These facts, which I had set out in detail in two reports, and which Mr. Pearson had corroborated both in Fiji and Natal, were brought home to me with terrible pain by repeated visits to the Colonies where Indians had settled abroad.

Strangely enough, for a long time this emigration problem abroad had so absorbed my attention that I did not realize how an emigration was going on within India itself, from the villages to the cities, with hardly less deadly effects. One day an Indian friend and social worker said to me,-" Why do you go out to Fiji? I can show you evils just as bad under your very eyes."

At the time I thought this to be an absurd exaggeration; but I cannot think so now, after what I have seen in recent years in our great Indian cities and in the smaller towns.

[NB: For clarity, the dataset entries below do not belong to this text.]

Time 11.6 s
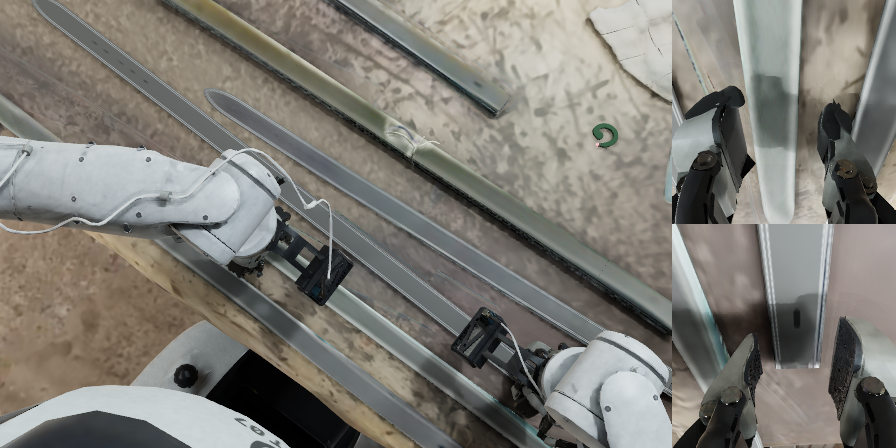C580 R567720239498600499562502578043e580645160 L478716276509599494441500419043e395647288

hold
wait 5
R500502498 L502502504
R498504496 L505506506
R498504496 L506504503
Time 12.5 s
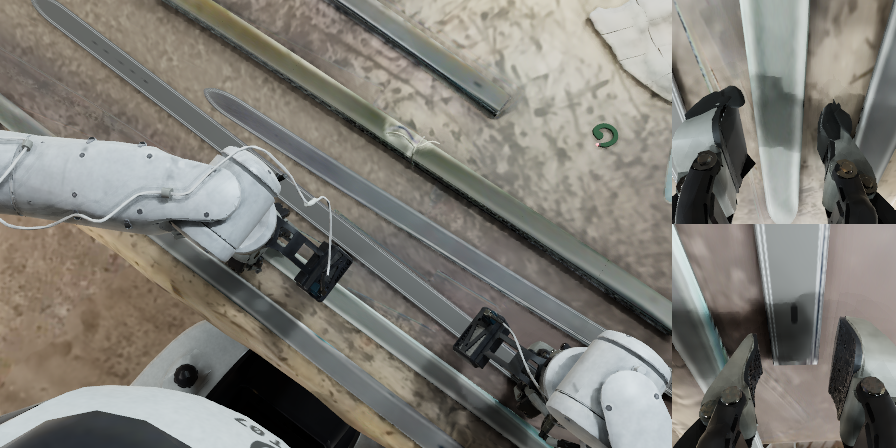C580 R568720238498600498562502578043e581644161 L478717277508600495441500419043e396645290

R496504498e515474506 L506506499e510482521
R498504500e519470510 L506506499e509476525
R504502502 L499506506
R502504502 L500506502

Only a few weeks ago, I was engaged in investigating the conditions in Matiaburj, beyond the Kidderpore Docks, where returned emigrants from Fiji have drifted; and those Indians whom I could trust, and who were among my personal friends in Fiji, have told me that after living down in Matiaburj, they have found the conditions there with regard to sexual immorality worse than in Fiji.

Again, I have made a series of investigations into the social conditions of the little town of Bolpur, which has been growing rapidly as a railway centre in the "rice" district of Bengal. I have found an increasing moral breakdown in those who have come in for trade purposes and left their wives behind them in the villages. The student life, which has been obliged to congregate in different quarters, called "messes," situated in the very centre of the bazaar, has also been unable to escape

« AnteriorContinuar »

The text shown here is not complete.